关陇先秦秦文化遗址体系的价值是一个价值系统。关陇先秦秦文化遗址体系价值中存在多样价值,如遗址单体价值、遗址群体价值、遗址体系整体价值;还存在着多样的价值关系,如单体、群体、整体间的价值关系。因此,关陇先秦秦文化遗址体系价值研究对象是一个价值系统。文化线路价值系统“整体-共享-增值”为认知关陇先秦秦文化遗址体系价值的内涵与关系,提供了一个诠释框架,也为延续其整体价值、探索其保护展示方法给出了前提与途径:把握遗址体系“整体”价值与意义、个体价值“组成”与“共享”整体价值、实现整体价值对个体的价值“增值”。

三、关陇先秦秦文化遗址保护体系建设

从考古发现及研究来看,关陇先秦秦文化遗址多为大遗址,价值高、年代远、地域广、类型多、结构复杂,不仅多尚存宏伟的景观,还有丰富的文物遗迹埋藏,其中秦咸阳城遗址、阿房宫遗址、秦雍城遗址、大堡子山遗址、秦直道遗址已入选“十三五”时期大遗址保护项目库。

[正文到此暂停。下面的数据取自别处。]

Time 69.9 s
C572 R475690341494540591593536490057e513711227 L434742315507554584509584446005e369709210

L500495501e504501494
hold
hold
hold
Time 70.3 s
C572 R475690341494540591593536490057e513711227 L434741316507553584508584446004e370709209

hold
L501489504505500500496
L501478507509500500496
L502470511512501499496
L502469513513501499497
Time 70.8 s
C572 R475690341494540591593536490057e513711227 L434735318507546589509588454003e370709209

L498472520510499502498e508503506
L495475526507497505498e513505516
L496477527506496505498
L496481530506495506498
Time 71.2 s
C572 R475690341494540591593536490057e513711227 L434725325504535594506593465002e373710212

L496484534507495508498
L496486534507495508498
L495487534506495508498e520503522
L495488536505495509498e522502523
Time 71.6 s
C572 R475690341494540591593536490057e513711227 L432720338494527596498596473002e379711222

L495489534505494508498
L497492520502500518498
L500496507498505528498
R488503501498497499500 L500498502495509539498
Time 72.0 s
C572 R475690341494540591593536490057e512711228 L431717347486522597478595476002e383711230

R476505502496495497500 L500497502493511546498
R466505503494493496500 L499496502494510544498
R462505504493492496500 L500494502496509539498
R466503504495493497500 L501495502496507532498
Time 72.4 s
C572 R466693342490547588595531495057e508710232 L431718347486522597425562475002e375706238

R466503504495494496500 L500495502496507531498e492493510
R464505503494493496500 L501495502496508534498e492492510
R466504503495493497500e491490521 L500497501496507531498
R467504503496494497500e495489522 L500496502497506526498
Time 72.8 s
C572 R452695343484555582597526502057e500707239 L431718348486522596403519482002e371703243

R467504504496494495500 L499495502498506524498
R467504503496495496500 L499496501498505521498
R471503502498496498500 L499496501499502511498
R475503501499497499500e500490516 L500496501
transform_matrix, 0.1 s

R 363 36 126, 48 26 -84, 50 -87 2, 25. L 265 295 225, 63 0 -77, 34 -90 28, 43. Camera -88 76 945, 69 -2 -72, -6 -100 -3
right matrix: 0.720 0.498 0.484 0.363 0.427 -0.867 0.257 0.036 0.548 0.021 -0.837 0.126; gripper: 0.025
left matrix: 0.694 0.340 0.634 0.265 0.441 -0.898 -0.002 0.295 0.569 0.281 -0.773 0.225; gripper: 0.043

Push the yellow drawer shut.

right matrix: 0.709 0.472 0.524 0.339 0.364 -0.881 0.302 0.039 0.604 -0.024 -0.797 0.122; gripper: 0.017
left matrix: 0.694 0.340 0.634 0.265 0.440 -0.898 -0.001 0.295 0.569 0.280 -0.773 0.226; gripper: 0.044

但其他多数遗址因地处偏远、区域社会经济较为落后,仍面临消极保护、乏人问津的处境。加之部分遗址地的经济增长仍依赖粗放式经营,对其自然环境破坏较大,直接危害遗址地文物遗存安全。随着早期秦文化考古工作的进一步开展,更多秦早期及中期的重要文化遗址将被揭示,但遗址的保护展示研究明显滞后,遗址保护展示工作时间紧、任务重。此外,随着国家“一带一路”倡议的提出与实施,关水经济区与西部大开发战略的深入推进,以及关中平原城市群发展规划的出臺,“丝路经济带”的重点区域——关陇城乡将进入快速发展建设时期,又值“十三五”全面建成小康社会的决胜阶段,新型城镇化建设和美丽乡村建设也正在快速推进,关陇文化遗址保护工作将面临前所未有的机遇与挑战。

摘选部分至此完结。